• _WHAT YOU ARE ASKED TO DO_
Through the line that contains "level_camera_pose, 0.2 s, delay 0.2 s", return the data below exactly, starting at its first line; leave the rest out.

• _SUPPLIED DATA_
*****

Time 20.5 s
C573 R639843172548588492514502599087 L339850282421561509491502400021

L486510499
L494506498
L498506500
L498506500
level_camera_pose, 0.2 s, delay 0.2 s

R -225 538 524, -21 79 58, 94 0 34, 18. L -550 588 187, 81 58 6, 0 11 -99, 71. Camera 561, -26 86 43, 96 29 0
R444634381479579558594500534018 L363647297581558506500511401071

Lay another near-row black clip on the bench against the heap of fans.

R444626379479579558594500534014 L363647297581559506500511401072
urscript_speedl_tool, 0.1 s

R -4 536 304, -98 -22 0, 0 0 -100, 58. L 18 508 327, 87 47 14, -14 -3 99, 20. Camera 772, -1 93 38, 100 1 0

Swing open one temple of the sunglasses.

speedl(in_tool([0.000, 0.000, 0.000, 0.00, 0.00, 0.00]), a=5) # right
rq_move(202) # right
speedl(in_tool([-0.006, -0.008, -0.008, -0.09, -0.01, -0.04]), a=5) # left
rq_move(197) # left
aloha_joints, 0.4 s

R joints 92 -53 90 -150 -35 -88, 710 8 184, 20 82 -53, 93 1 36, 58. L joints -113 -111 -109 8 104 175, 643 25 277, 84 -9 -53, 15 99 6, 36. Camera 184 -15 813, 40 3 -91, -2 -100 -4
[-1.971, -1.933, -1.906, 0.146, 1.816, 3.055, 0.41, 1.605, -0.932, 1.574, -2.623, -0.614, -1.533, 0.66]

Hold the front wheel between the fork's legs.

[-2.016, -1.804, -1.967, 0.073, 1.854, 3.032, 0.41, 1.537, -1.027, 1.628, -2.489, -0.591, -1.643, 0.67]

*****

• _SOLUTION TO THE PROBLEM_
Time 20.5 s
C573 R639843172548588492514502599087 L339850282421561509491502400021

L486510499
L494506498
L498506500
L498506500
level_camera_pose, 0.2 s, delay 0.2 s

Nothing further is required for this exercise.